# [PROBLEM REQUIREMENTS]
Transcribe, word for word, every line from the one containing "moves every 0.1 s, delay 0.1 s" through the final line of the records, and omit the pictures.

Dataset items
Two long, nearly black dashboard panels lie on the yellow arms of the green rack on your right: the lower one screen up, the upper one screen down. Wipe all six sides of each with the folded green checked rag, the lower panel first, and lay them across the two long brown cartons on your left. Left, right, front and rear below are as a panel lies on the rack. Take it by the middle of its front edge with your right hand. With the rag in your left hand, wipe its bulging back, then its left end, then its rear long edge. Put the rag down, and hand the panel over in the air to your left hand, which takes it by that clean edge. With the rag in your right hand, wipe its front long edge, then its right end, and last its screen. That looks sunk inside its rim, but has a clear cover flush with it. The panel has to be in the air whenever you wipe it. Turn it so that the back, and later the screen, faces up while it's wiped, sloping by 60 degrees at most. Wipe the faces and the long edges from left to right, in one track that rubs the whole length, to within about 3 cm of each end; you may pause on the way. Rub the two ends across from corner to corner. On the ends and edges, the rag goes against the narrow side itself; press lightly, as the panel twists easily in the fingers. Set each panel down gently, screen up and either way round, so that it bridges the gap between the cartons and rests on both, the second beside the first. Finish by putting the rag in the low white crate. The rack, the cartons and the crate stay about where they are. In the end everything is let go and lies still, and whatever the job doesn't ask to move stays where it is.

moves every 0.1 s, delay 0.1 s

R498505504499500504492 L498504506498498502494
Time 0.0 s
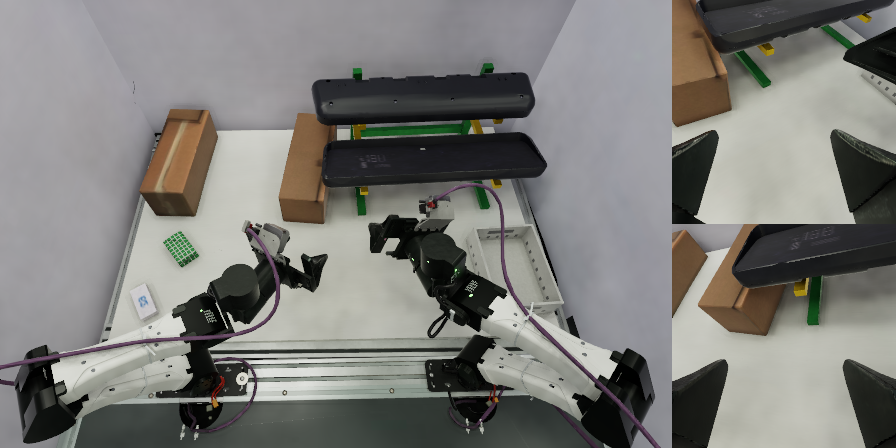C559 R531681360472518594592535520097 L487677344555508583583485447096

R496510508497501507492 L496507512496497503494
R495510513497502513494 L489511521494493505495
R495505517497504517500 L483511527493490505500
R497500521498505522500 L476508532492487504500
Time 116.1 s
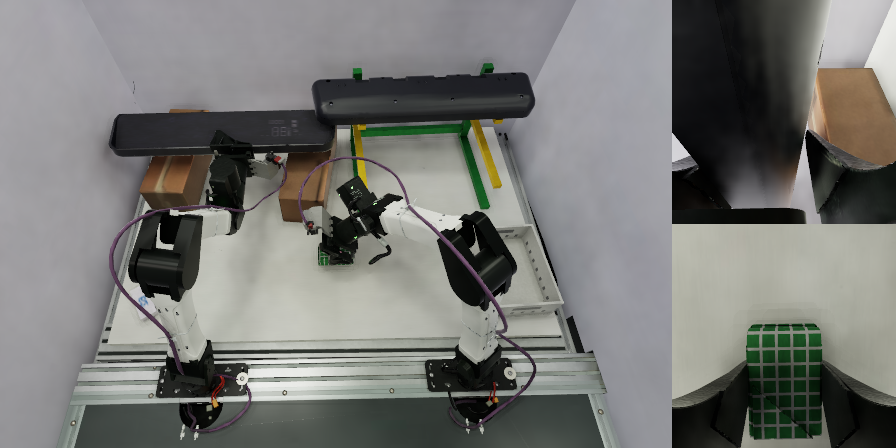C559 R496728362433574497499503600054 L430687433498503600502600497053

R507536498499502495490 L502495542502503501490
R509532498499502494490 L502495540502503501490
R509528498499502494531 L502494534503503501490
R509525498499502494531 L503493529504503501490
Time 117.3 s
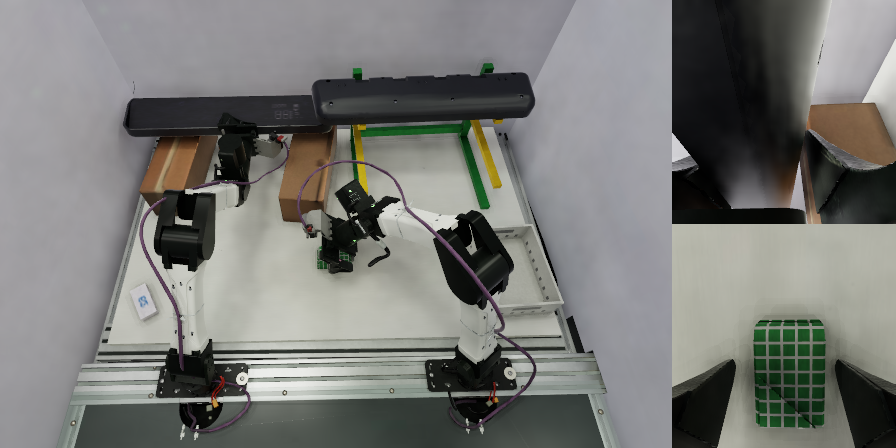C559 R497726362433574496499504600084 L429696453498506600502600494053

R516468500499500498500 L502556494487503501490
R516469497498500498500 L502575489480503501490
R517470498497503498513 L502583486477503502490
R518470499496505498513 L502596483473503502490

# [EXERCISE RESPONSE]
moves every 0.1 s, delay 0.1 s

R498505504499500504492 L498504506498498502494
Time 0.0 s
C559 R531681360472518594592535520097 L487677344555508583583485447096

R496510508497501507492 L496507512496497503494
R495510513497502513494 L489511521494493505495
R495505517497504517500 L483511527493490505500
R497500521498505522500 L476508532492487504500
Time 116.1 s
C559 R496728362433574497499503600054 L430687433498503600502600497053

R507536498499502495490 L502495542502503501490
R509532498499502494490 L502495540502503501490
R509528498499502494531 L502494534503503501490
R509525498499502494531 L503493529504503501490
Time 117.3 s
C559 R497726362433574496499504600084 L429696453498506600502600494053

R516468500499500498500 L502556494487503501490
R516469497498500498500 L502575489480503501490
R517470498497503498513 L502583486477503502490
R518470499496505498513 L502596483473503502490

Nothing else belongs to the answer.